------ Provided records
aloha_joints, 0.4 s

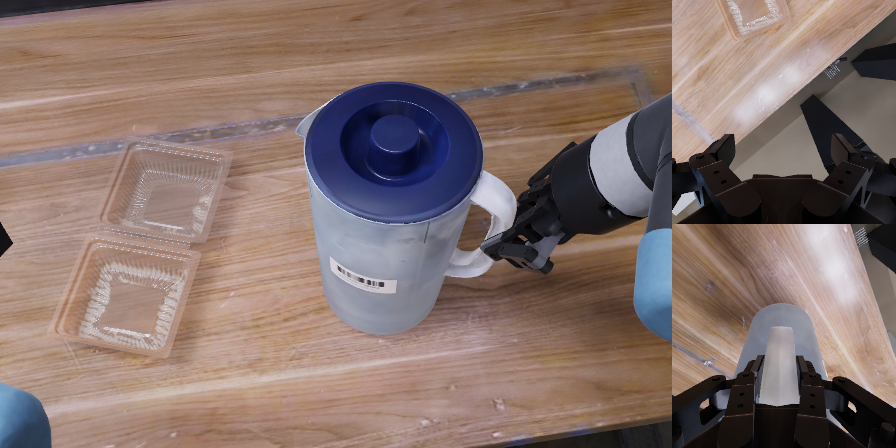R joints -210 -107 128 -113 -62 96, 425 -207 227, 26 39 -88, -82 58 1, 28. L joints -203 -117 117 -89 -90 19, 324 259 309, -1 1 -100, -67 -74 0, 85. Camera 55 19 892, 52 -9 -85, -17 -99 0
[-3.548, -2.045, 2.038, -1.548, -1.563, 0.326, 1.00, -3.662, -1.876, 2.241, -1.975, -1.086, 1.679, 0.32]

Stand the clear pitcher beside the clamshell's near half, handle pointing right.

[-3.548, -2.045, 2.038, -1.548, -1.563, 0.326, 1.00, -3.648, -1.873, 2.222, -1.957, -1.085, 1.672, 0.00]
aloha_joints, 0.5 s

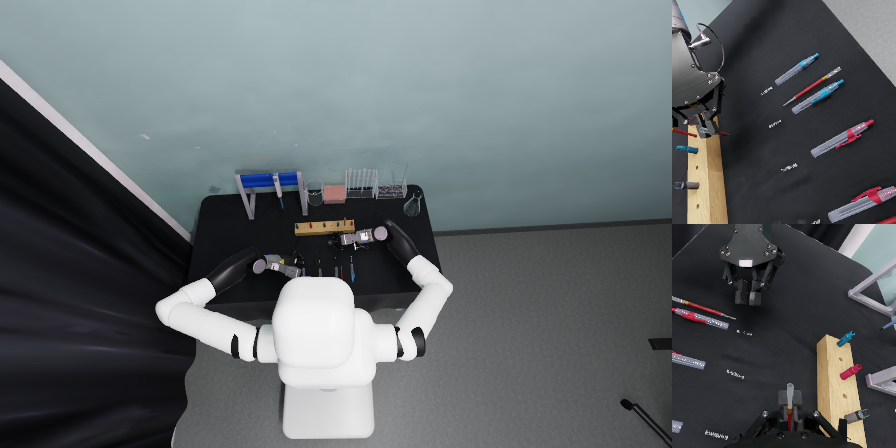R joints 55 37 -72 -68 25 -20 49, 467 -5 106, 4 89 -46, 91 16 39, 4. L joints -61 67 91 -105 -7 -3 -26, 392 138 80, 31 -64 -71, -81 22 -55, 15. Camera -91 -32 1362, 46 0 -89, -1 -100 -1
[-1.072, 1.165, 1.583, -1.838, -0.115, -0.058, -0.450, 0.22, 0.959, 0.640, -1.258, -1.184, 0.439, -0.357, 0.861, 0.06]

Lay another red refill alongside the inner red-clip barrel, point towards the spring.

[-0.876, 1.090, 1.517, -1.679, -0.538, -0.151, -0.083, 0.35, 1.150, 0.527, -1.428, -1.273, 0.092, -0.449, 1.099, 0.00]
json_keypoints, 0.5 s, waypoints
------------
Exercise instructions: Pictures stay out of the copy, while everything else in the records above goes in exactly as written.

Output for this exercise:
aloha_joints, 0.4 s

R joints -210 -107 128 -113 -62 96, 425 -207 227, 26 39 -88, -82 58 1, 28. L joints -203 -117 117 -89 -90 19, 324 259 309, -1 1 -100, -67 -74 0, 85. Camera 55 19 892, 52 -9 -85, -17 -99 0
[-3.548, -2.045, 2.038, -1.548, -1.563, 0.326, 1.00, -3.662, -1.876, 2.241, -1.975, -1.086, 1.679, 0.32]

Stand the clear pitcher beside the clamshell's near half, handle pointing right.

[-3.548, -2.045, 2.038, -1.548, -1.563, 0.326, 1.00, -3.648, -1.873, 2.222, -1.957, -1.085, 1.672, 0.00]
aloha_joints, 0.5 s

R joints 55 37 -72 -68 25 -20 49, 467 -5 106, 4 89 -46, 91 16 39, 4. L joints -61 67 91 -105 -7 -3 -26, 392 138 80, 31 -64 -71, -81 22 -55, 15. Camera -91 -32 1362, 46 0 -89, -1 -100 -1
[-1.072, 1.165, 1.583, -1.838, -0.115, -0.058, -0.450, 0.22, 0.959, 0.640, -1.258, -1.184, 0.439, -0.357, 0.861, 0.06]

Lay another red refill alongside the inner red-clip barrel, point towards the spring.

[-0.876, 1.090, 1.517, -1.679, -0.538, -0.151, -0.083, 0.35, 1.150, 0.527, -1.428, -1.273, 0.092, -0.449, 1.099, 0.00]
json_keypoints, 0.5 s, waypoints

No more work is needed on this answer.